Günümüzde, bilim ve teknolojik gelişme beraberinde, devlet işleri elektronik hızla yapılsa da, ‘memur zihniyeti’ değişmiyor, yerinde sayıyor. Sürekli yenilikten, değişimden ve gelişimden yana olan devlet, ne yazık ki ‘bal tutan parmağını yalar’ zihniyetine karşı çaresiz.
Yedi sülalesini beslemek ve adeta nüfusuna geçirmek niyetiyle, saltanat kayığına binip, kapalı alanda dahi güneş gözlüğü ile hava basan görgüsüzler kadar, hiçbir iş yapmadan, üstelik de vatandaşı canından bezdirmeyi marifet ve devlet memurluğu sanan zibidilere, gevşeklere, aşağıdaki yazı ne güzel uymuş.
Bir de her devrin adamlarına, soytarılara, yavşaklara… Kavşaklara sıra gelirse haber veririm size, söz!
Bu yazının ilham kaynağı sevgili Fahri Kurt. Salla başı, al maaşı şiirini de onun köşesinden arakladım. Hakkını helal etsin artık!
İşte, hiciv edebiyatının önemli isimlerinden Rahmi Karatay’ın 75 yıl önce yazdığı eskimeyen şiirlerinden birisi…
Ey inleyen zavallı, bulmuşsun kırk yaşını,
Kazanmak istiyorsan bu hayat savaşını,
Yemelisin hakikat denen zehir aşını,
Ne derlerse hu deyip hemen salla başını,
Gerdana kır, belini bük, her ay al maaşını…
Tatar ağası gibi öyle dolaşma yaya,
El oğluna baksana, ne ar kalmış, ne haya!

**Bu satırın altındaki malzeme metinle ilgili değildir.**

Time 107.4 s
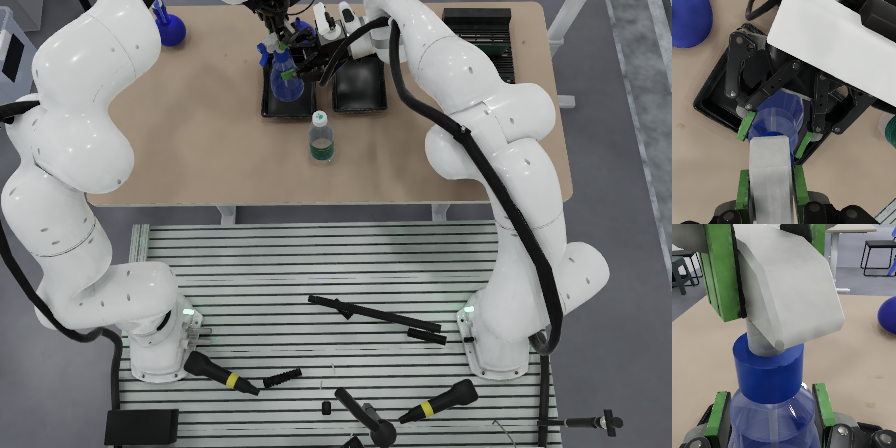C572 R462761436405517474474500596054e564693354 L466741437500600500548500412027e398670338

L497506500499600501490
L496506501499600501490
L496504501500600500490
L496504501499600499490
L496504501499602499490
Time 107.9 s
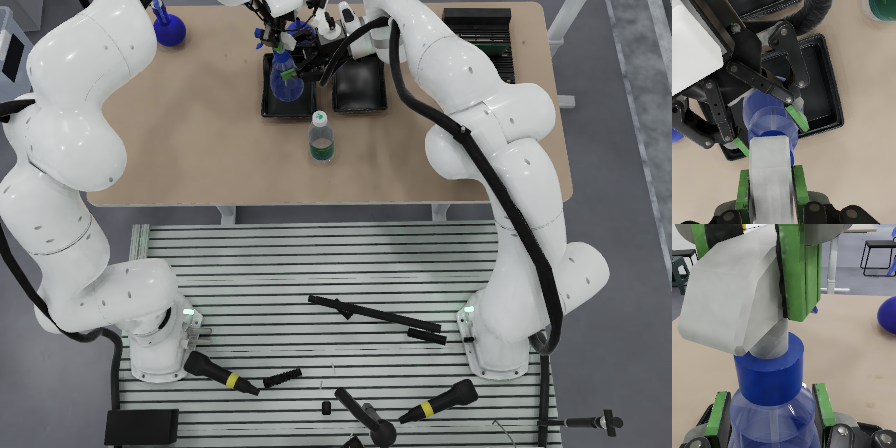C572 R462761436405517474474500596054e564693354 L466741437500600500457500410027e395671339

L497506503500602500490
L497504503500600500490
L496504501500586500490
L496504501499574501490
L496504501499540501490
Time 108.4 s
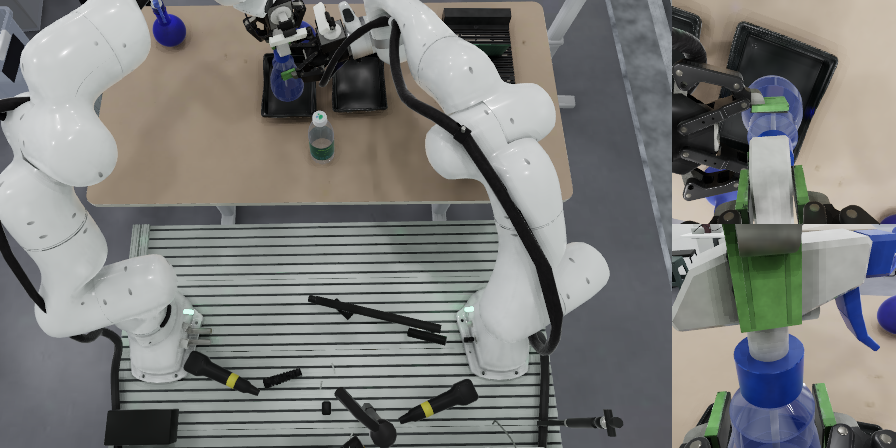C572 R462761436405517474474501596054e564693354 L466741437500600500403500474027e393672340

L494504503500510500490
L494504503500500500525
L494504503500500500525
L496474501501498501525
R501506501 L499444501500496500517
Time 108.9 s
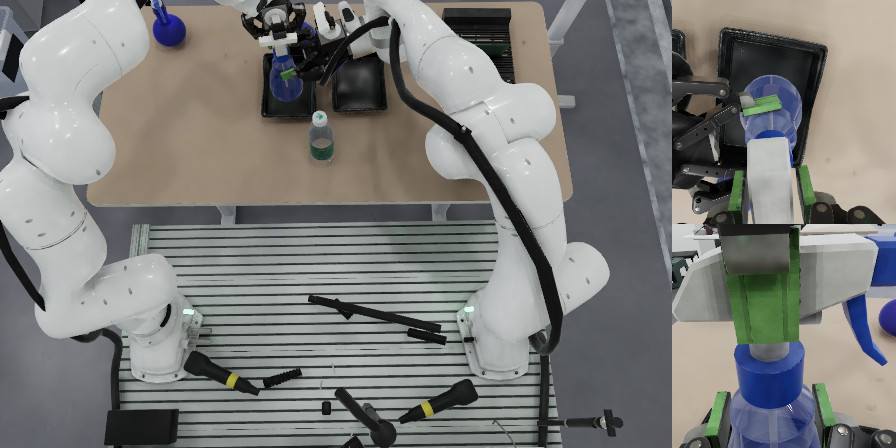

Sen de bulup bir dayı hemen arkanı daya,
O ne derse hu deyip hemen salla başını,
Gerdana kır, belini bük her ay al maaşını…

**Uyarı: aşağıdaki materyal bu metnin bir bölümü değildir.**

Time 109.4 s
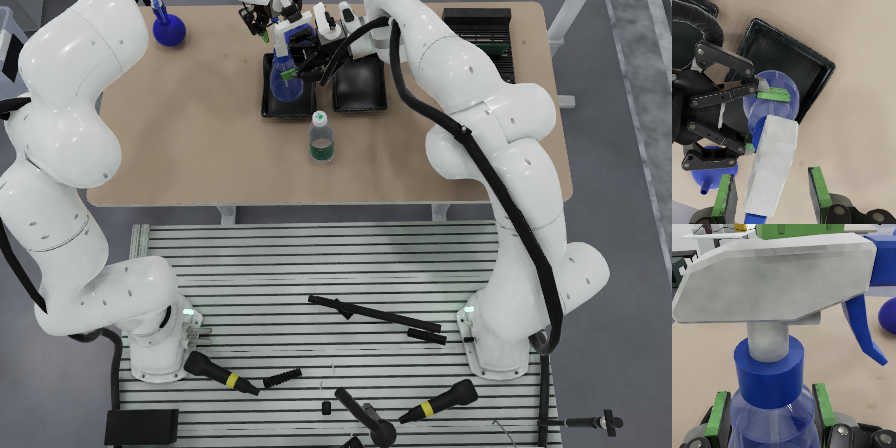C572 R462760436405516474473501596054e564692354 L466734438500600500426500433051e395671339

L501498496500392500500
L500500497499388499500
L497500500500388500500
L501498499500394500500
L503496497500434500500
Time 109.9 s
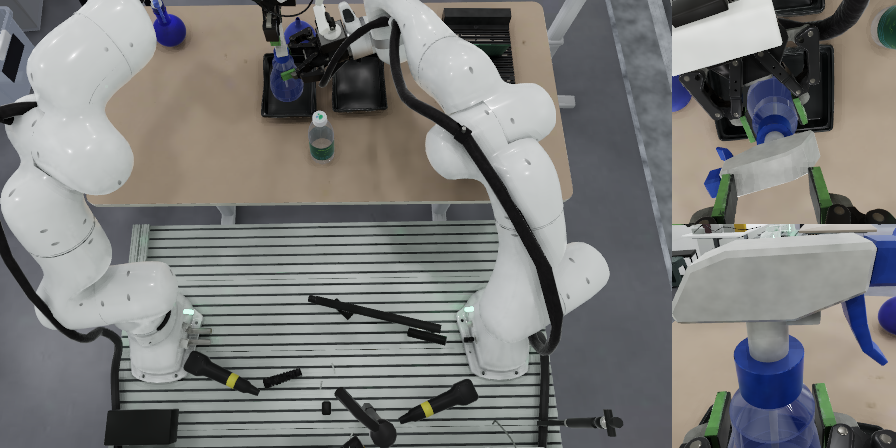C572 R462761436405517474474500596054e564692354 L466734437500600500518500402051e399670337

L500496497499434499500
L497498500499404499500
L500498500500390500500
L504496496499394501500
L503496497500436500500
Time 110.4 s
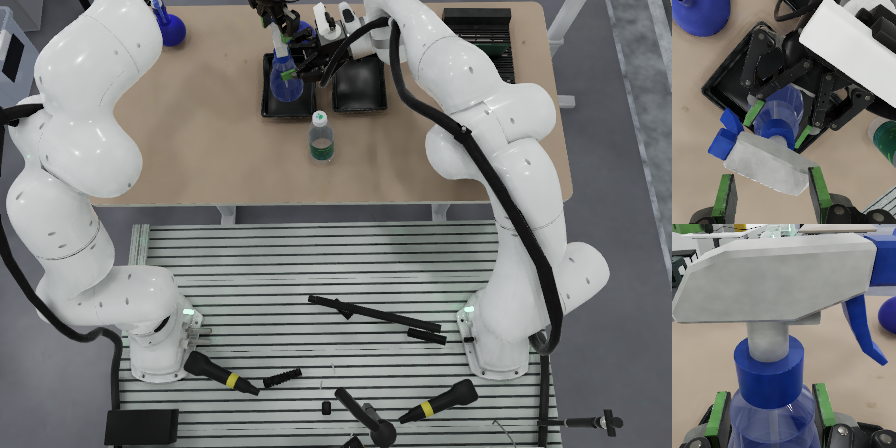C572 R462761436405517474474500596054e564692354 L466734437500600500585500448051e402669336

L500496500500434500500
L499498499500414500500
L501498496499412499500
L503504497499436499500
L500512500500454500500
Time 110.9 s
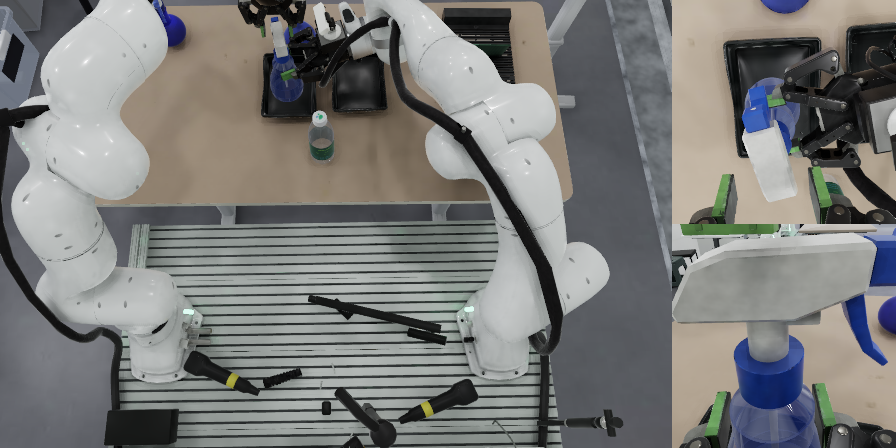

Kör kadıysa şehla de, incitme düz tabanı,
Düşküne ver nasihat, kodamana arkanı,
Zengin ol sen de aşır her dağdan arabanı,
Tekerine taşa korlar sallamazsan başını,
Dilini tut, uslu dur, her ay al maaşını…
Bir kalantor görünce yerlere kadar eğil,
El pençe divan dur, bu şerefsizlik değil,
Uşaklığını meziyet, rızayı fazilet bil,
Kim ne derse desin, hemen salla başını,
Gerdan kır, belini bük, her ay al maaşını…
Tıkamış kulağını herkes hakkın sesine,
Bir cevahir kutusu olsan kimin nesine,
Seni feda ederler elin çingene’sine,
En iyisi hu deyip, salla hep başını,
Gerdan kır, belini bük, her ay al maaşını…

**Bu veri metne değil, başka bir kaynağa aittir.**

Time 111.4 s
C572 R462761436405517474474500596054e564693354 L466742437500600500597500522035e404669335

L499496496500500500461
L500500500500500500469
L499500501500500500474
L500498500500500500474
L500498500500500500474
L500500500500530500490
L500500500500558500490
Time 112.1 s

Müdürlerle iyi geçin, amirle bul arayı,
Azıcık sen de öğren dalgayı, dubarayı,
Bırakıver kanasın vicdan denen yarayı,
Ne derlerse desinler, hemen salla başını,
Uslu dur, dilini tut, her ay al maaşını…
Köpeklerle boğuşma, tepişme katırla,
Hamamda kavga olmaz sütü bozuk hatırla,
Kulağına küpe yap, bu sözümü iyi hatırla,
Kim ne derse desin, hu deyip salla başını,
Gerdan kır, belini bük, her ay al maaşını…
Diyorlar ki; taç bile, baş eğilmezse konmaz,
Önünde eğilirsen kılıç bile dokunmaz!
Dik durdukça bir başa devlet kuşu konmaz,
Bu dünyada kaide sallamaktır başını,
Eğil, bükül, gerdan kır, her ay al maaşını…
Bir güvercin eder mi atmacalarla yarış,
Öğrenemedin dünyayı, gezdin karış karış,
Gel vazgeç bu sevdadan, kervana karış,
Ne derlerse hu deyip hemen salla başını,
Sürüden ayrılma ki, versinler maaşını…
Bir soğan soyulurken yaşarıyor da gözler,
Vatandaş soyulurken aldırmıyor öküzler!